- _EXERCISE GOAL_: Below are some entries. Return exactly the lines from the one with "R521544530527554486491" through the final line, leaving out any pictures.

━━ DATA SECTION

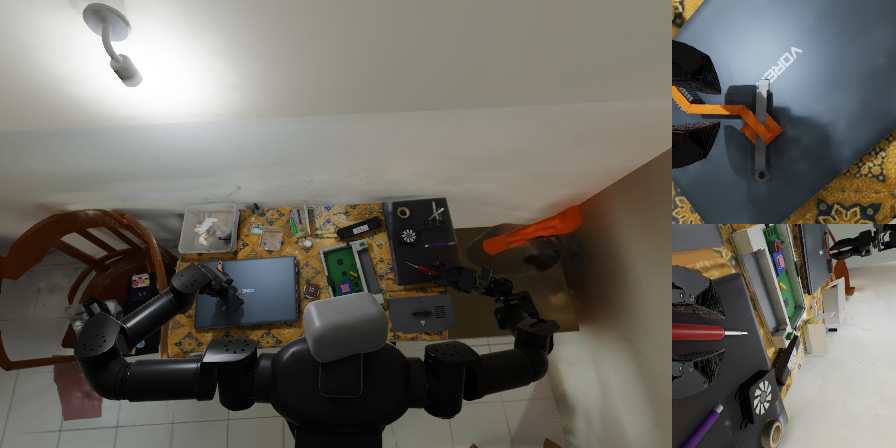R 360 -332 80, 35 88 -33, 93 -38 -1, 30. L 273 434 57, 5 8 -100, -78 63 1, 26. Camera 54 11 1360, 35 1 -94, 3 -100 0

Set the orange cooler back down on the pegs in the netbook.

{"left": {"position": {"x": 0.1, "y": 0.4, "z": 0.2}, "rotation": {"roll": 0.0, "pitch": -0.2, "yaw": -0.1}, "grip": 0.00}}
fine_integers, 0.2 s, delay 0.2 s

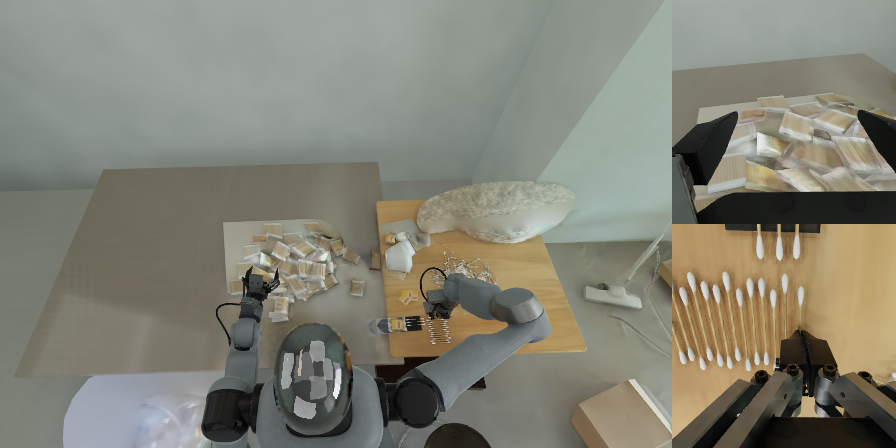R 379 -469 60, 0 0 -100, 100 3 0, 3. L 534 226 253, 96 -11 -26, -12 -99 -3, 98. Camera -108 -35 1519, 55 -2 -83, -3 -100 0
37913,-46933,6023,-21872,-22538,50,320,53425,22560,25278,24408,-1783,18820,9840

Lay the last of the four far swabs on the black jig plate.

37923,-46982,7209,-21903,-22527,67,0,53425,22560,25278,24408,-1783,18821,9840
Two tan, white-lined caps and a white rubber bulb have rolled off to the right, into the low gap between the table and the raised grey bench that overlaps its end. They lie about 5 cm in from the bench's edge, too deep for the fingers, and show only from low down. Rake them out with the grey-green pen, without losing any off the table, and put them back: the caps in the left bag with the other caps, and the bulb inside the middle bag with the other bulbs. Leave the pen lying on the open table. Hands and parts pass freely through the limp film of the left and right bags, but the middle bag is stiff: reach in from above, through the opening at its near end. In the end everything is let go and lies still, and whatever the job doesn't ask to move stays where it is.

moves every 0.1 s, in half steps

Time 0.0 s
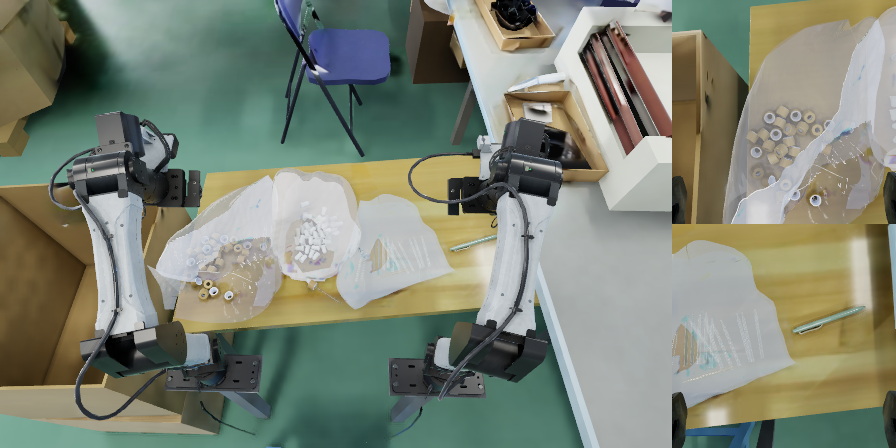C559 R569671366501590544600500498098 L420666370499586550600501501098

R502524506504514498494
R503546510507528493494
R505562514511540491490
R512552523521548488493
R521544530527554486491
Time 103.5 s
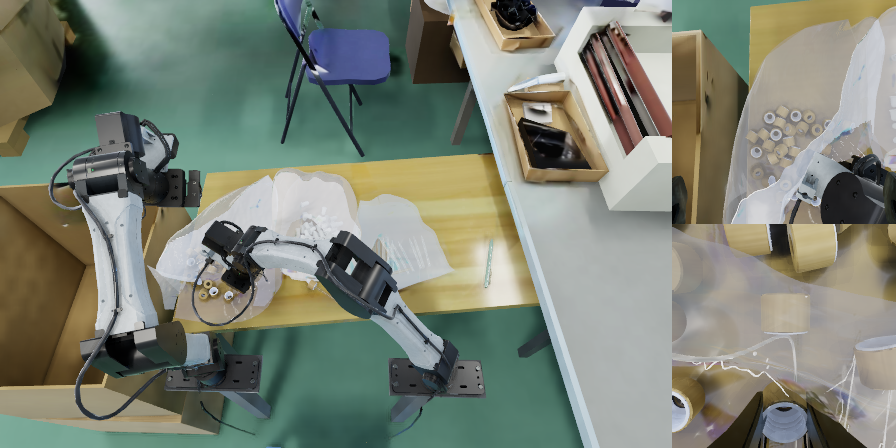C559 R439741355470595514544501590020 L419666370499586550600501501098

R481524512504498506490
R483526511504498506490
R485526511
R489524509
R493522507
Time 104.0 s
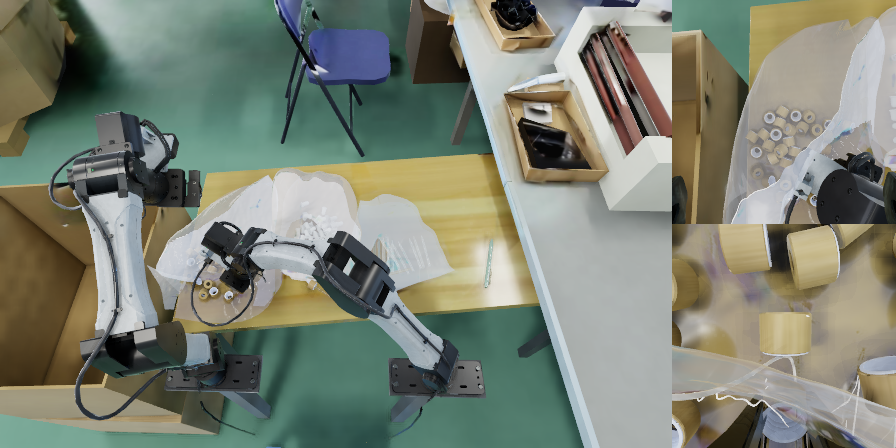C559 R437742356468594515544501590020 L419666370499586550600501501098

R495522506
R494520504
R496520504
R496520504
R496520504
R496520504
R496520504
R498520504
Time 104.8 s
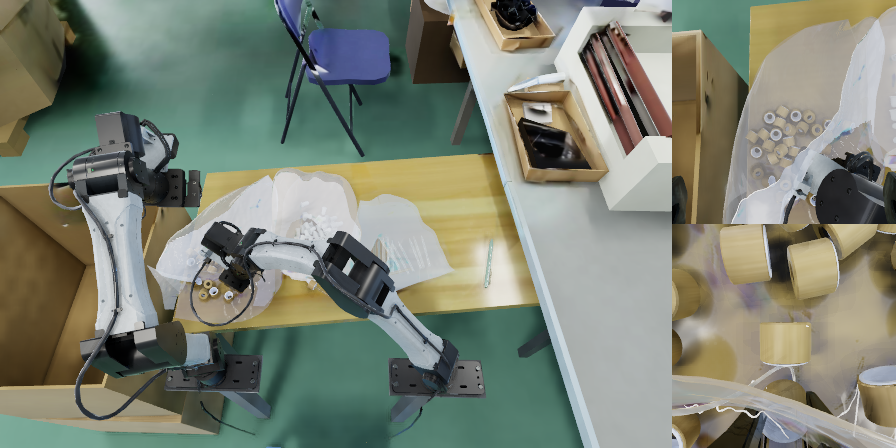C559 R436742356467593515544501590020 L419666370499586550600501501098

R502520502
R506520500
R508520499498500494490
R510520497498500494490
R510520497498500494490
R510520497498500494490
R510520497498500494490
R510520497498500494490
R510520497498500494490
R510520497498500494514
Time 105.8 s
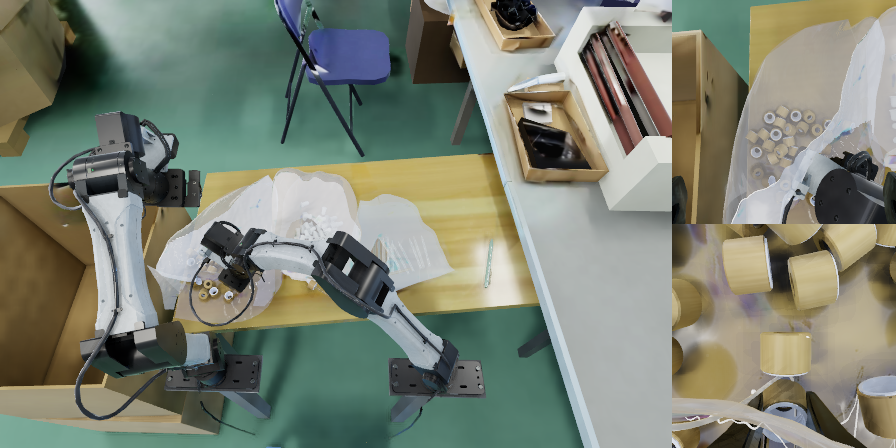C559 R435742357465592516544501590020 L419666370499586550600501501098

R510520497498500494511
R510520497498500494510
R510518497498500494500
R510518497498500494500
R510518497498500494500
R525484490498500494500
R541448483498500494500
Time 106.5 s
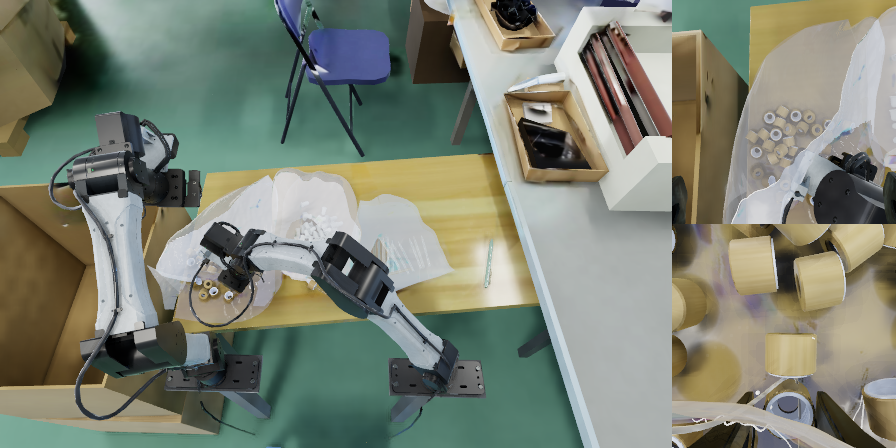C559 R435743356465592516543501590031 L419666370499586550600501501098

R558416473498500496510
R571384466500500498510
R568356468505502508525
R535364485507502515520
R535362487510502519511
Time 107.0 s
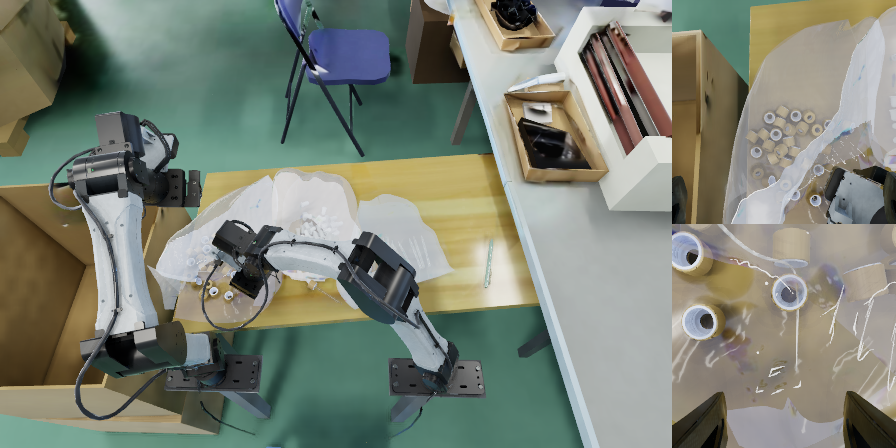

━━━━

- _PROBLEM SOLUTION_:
R521544530527554486491
Time 103.5 s
C559 R439741355470595514544501590020 L419666370499586550600501501098

R481524512504498506490
R483526511504498506490
R485526511
R489524509
R493522507
Time 104.0 s
C559 R437742356468594515544501590020 L419666370499586550600501501098

R495522506
R494520504
R496520504
R496520504
R496520504
R496520504
R496520504
R498520504
Time 104.8 s
C559 R436742356467593515544501590020 L419666370499586550600501501098

R502520502
R506520500
R508520499498500494490
R510520497498500494490
R510520497498500494490
R510520497498500494490
R510520497498500494490
R510520497498500494490
R510520497498500494490
R510520497498500494514
Time 105.8 s
C559 R435742357465592516544501590020 L419666370499586550600501501098

R510520497498500494511
R510520497498500494510
R510518497498500494500
R510518497498500494500
R510518497498500494500
R525484490498500494500
R541448483498500494500
Time 106.5 s
C559 R435743356465592516543501590031 L419666370499586550600501501098

R558416473498500496510
R571384466500500498510
R568356468505502508525
R535364485507502515520
R535362487510502519511
Time 107.0 s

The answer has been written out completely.